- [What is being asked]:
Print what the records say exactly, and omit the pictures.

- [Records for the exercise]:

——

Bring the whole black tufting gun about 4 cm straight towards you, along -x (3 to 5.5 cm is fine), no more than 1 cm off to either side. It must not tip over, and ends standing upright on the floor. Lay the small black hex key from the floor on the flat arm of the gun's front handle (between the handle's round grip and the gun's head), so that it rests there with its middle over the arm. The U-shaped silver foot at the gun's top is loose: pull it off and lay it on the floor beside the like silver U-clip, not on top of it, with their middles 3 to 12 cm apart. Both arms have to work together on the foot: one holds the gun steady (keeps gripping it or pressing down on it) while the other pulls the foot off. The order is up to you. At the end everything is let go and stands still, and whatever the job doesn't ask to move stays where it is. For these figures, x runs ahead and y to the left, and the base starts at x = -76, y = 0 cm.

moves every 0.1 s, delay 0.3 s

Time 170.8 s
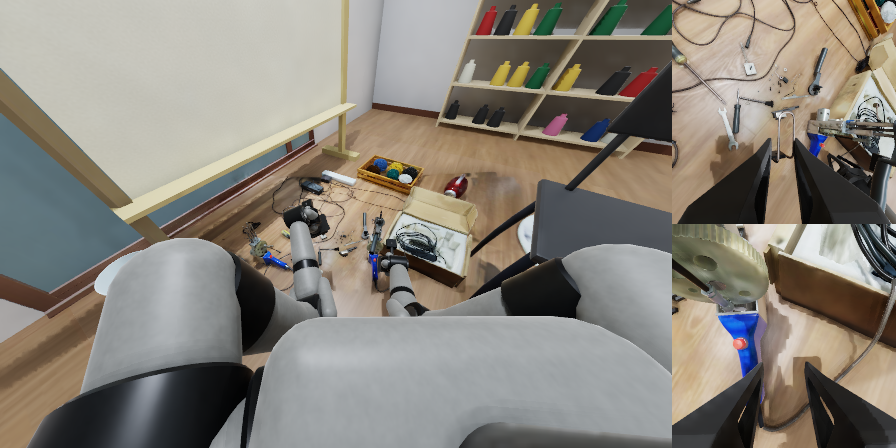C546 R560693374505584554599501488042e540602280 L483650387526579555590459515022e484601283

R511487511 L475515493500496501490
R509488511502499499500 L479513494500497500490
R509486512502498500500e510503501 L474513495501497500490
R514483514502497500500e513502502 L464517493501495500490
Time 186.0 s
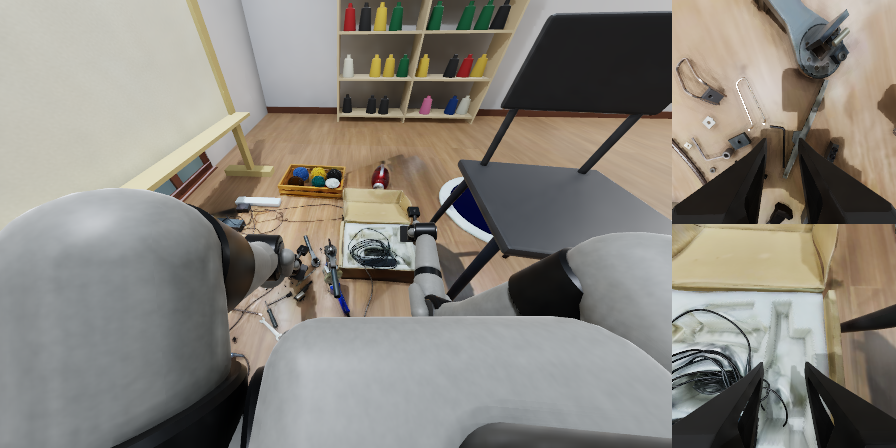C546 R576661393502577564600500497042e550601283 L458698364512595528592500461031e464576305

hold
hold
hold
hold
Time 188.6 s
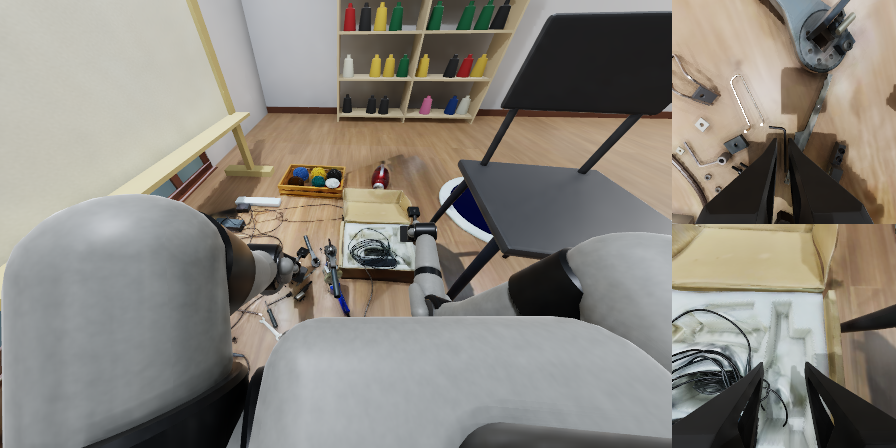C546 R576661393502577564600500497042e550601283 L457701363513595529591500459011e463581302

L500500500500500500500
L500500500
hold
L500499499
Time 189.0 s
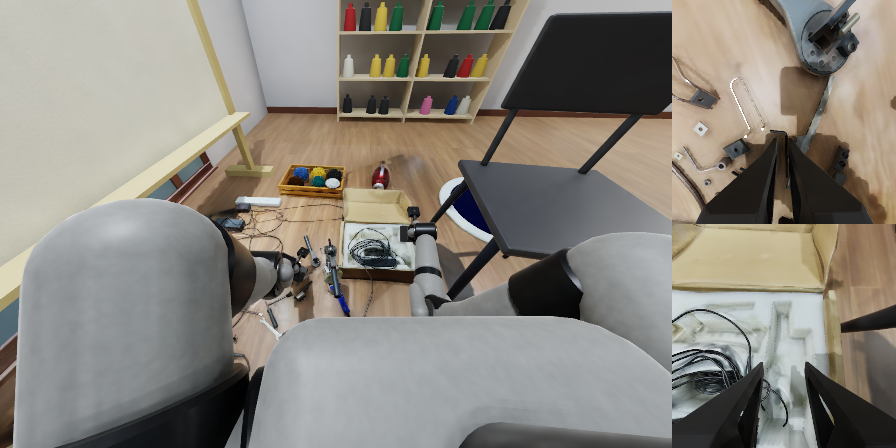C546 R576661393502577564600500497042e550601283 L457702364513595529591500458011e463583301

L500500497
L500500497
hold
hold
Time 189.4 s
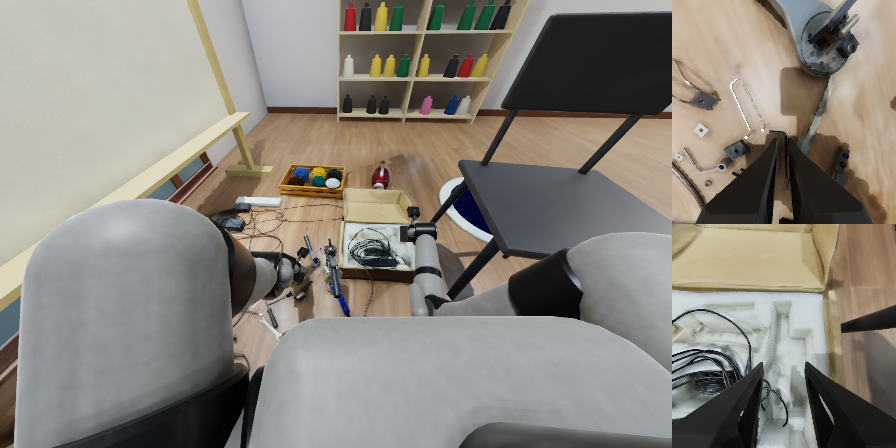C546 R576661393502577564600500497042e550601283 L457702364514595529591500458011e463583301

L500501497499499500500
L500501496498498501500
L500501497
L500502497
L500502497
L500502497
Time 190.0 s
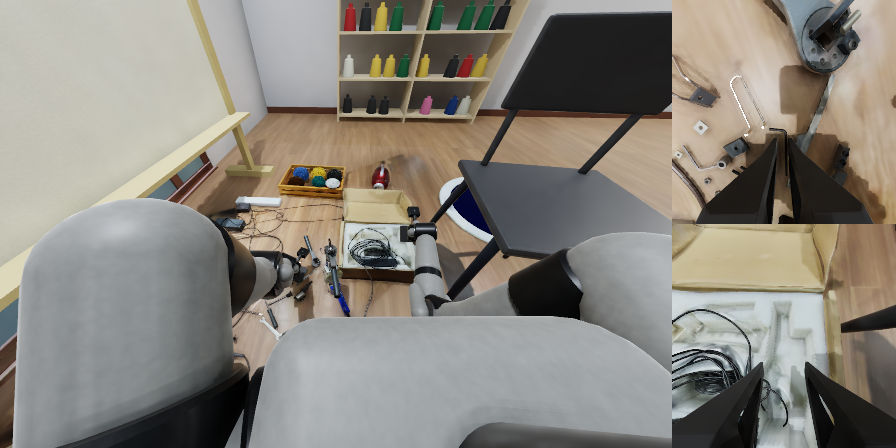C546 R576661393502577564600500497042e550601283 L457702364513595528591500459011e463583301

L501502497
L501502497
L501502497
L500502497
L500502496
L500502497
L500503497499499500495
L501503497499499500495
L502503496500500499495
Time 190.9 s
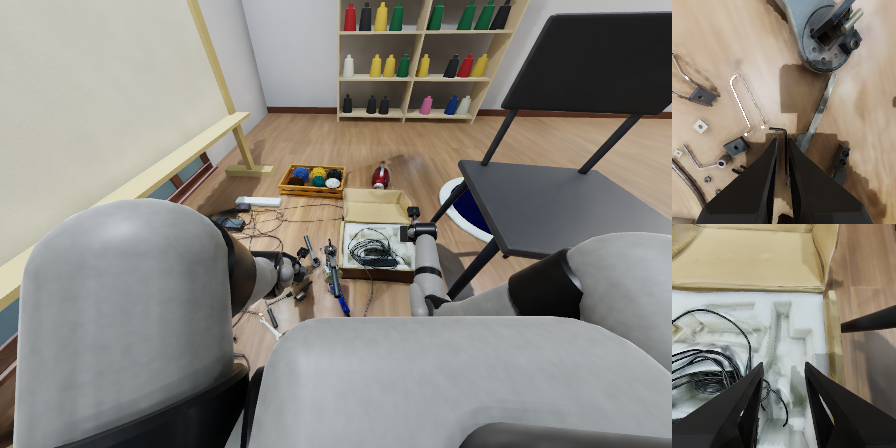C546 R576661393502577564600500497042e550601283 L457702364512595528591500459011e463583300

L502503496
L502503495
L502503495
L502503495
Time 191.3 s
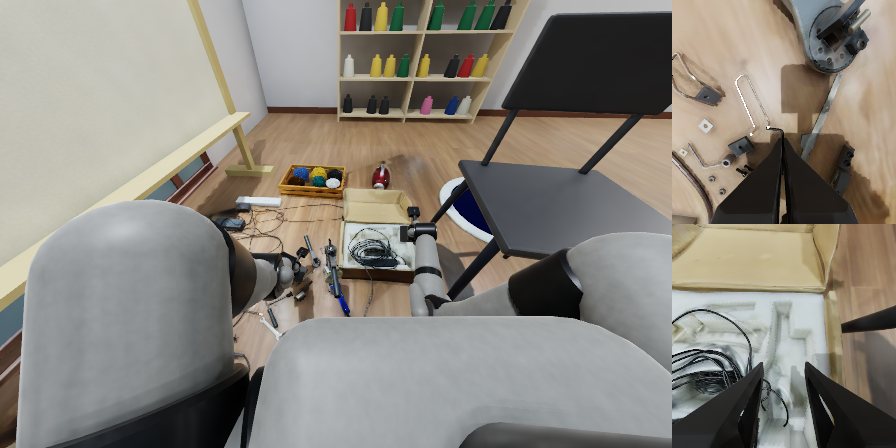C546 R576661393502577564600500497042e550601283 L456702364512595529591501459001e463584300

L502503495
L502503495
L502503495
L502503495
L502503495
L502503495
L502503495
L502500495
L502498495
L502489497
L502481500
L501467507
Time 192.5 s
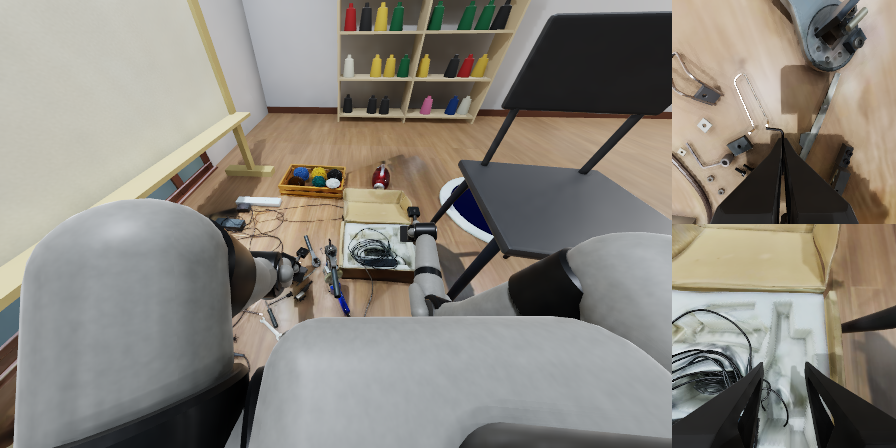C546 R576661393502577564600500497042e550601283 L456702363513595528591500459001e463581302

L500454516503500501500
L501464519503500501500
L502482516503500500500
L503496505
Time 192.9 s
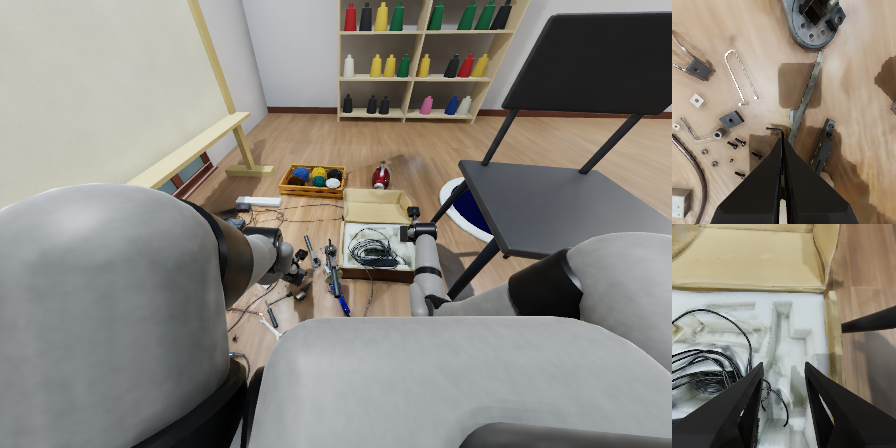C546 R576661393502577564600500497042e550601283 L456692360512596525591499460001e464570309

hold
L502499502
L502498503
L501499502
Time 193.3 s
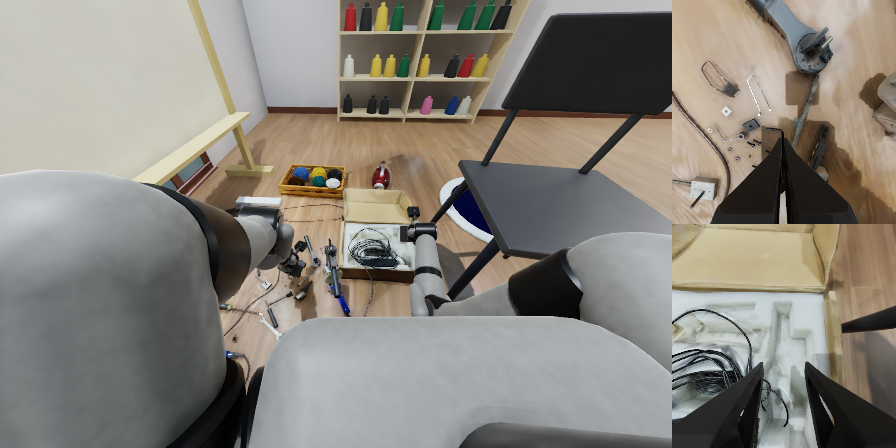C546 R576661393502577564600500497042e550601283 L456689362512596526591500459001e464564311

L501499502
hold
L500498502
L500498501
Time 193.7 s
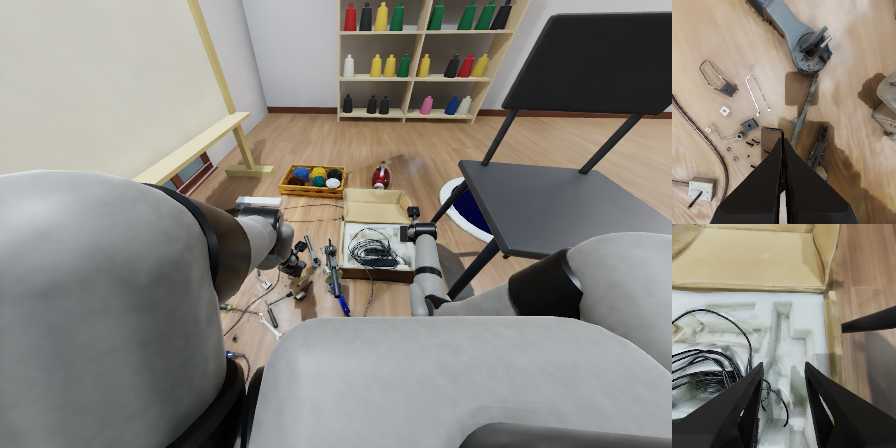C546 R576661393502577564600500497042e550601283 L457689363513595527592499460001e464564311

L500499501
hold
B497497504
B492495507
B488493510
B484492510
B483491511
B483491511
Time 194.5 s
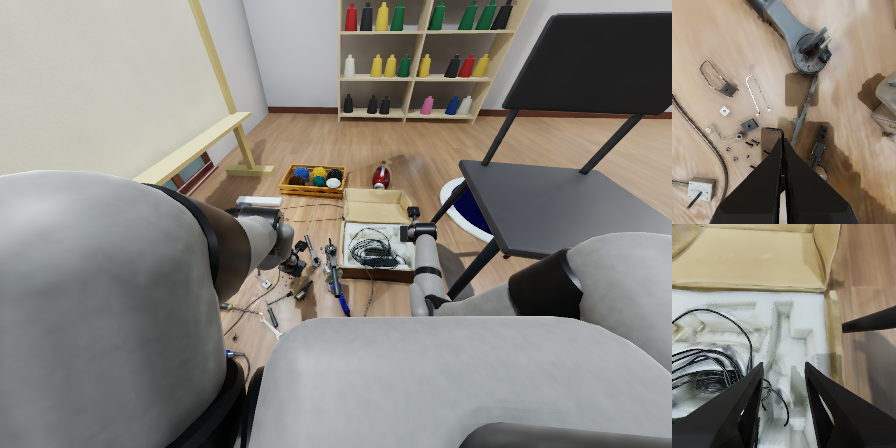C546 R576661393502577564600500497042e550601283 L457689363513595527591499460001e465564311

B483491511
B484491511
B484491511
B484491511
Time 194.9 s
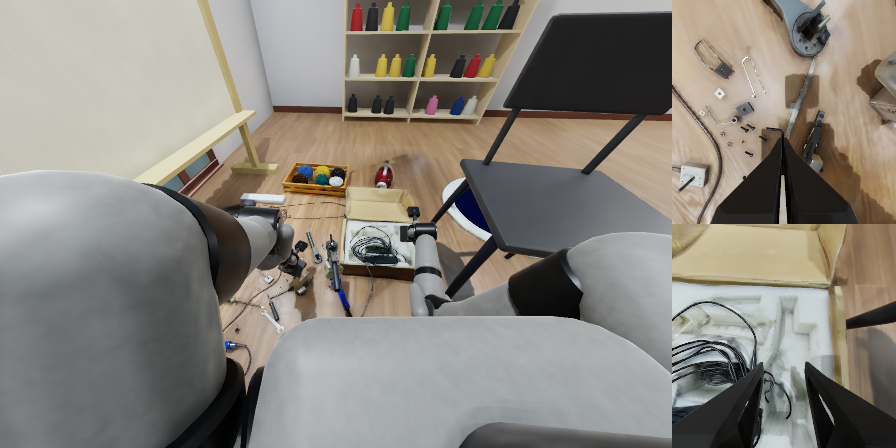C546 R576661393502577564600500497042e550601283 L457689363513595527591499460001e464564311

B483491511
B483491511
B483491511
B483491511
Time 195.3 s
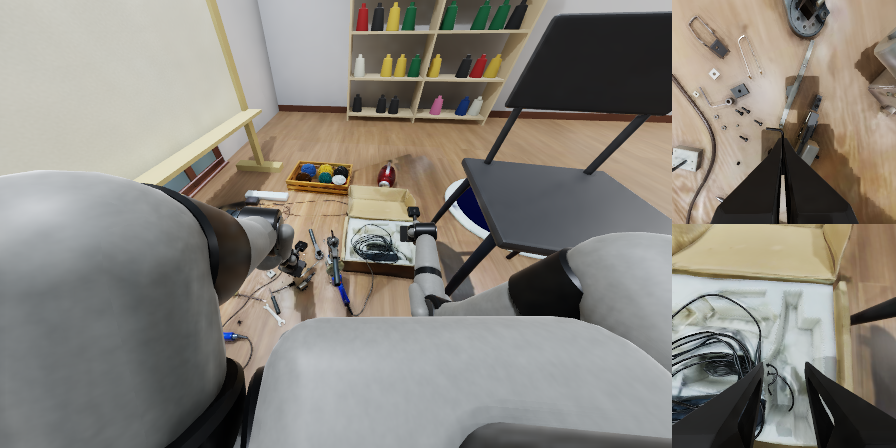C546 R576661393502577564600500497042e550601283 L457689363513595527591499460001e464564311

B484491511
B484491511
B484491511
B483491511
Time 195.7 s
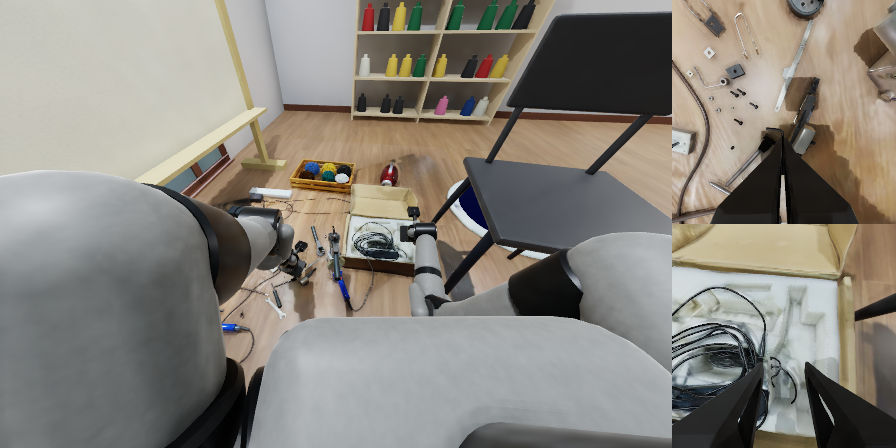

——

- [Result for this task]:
Bring the whole black tufting gun about 4 cm straight towards you, along -x (3 to 5.5 cm is fine), no more than 1 cm off to either side. It must not tip over, and ends standing upright on the floor. Lay the small black hex key from the floor on the flat arm of the gun's front handle (between the handle's round grip and the gun's head), so that it rests there with its middle over the arm. The U-shaped silver foot at the gun's top is loose: pull it off and lay it on the floor beside the like silver U-clip, not on top of it, with their middles 3 to 12 cm apart. Both arms have to work together on the foot: one holds the gun steady (keeps gripping it or pressing down on it) while the other pulls the foot off. The order is up to you. At the end everything is let go and stands still, and whatever the job doesn't ask to move stays where it is. For these figures, x runs ahead and y to the left, and the base starts at x = -76, y = 0 cm.

moves every 0.1 s, delay 0.3 s

Time 170.8 s
C546 R560693374505584554599501488042e540602280 L483650387526579555590459515022e484601283

R511487511 L475515493500496501490
R509488511502499499500 L479513494500497500490
R509486512502498500500e510503501 L474513495501497500490
R514483514502497500500e513502502 L464517493501495500490
Time 186.0 s
C546 R576661393502577564600500497042e550601283 L458698364512595528592500461031e464576305

hold
hold
hold
hold
Time 188.6 s
C546 R576661393502577564600500497042e550601283 L457701363513595529591500459011e463581302

L500500500500500500500
L500500500
hold
L500499499
Time 189.0 s
C546 R576661393502577564600500497042e550601283 L457702364513595529591500458011e463583301

L500500497
L500500497
hold
hold
Time 189.4 s
C546 R576661393502577564600500497042e550601283 L457702364514595529591500458011e463583301

L500501497499499500500
L500501496498498501500
L500501497
L500502497
L500502497
L500502497
Time 190.0 s
C546 R576661393502577564600500497042e550601283 L457702364513595528591500459011e463583301

L501502497
L501502497
L501502497
L500502497
L500502496
L500502497
L500503497499499500495
L501503497499499500495
L502503496500500499495
Time 190.9 s
C546 R576661393502577564600500497042e550601283 L457702364512595528591500459011e463583300

L502503496
L502503495
L502503495
L502503495
Time 191.3 s
C546 R576661393502577564600500497042e550601283 L456702364512595529591501459001e463584300

L502503495
L502503495
L502503495
L502503495
L502503495
L502503495
L502503495
L502500495
L502498495
L502489497
L502481500
L501467507
Time 192.5 s
C546 R576661393502577564600500497042e550601283 L456702363513595528591500459001e463581302

L500454516503500501500
L501464519503500501500
L502482516503500500500
L503496505
Time 192.9 s
C546 R576661393502577564600500497042e550601283 L456692360512596525591499460001e464570309

hold
L502499502
L502498503
L501499502
Time 193.3 s
C546 R576661393502577564600500497042e550601283 L456689362512596526591500459001e464564311

L501499502
hold
L500498502
L500498501
Time 193.7 s
C546 R576661393502577564600500497042e550601283 L457689363513595527592499460001e464564311

L500499501
hold
B497497504
B492495507
B488493510
B484492510
B483491511
B483491511
Time 194.5 s
C546 R576661393502577564600500497042e550601283 L457689363513595527591499460001e465564311

B483491511
B484491511
B484491511
B484491511
Time 194.9 s
C546 R576661393502577564600500497042e550601283 L457689363513595527591499460001e464564311

B483491511
B483491511
B483491511
B483491511
Time 195.3 s
C546 R576661393502577564600500497042e550601283 L457689363513595527591499460001e464564311

B484491511
B484491511
B484491511
B483491511
Time 195.7 s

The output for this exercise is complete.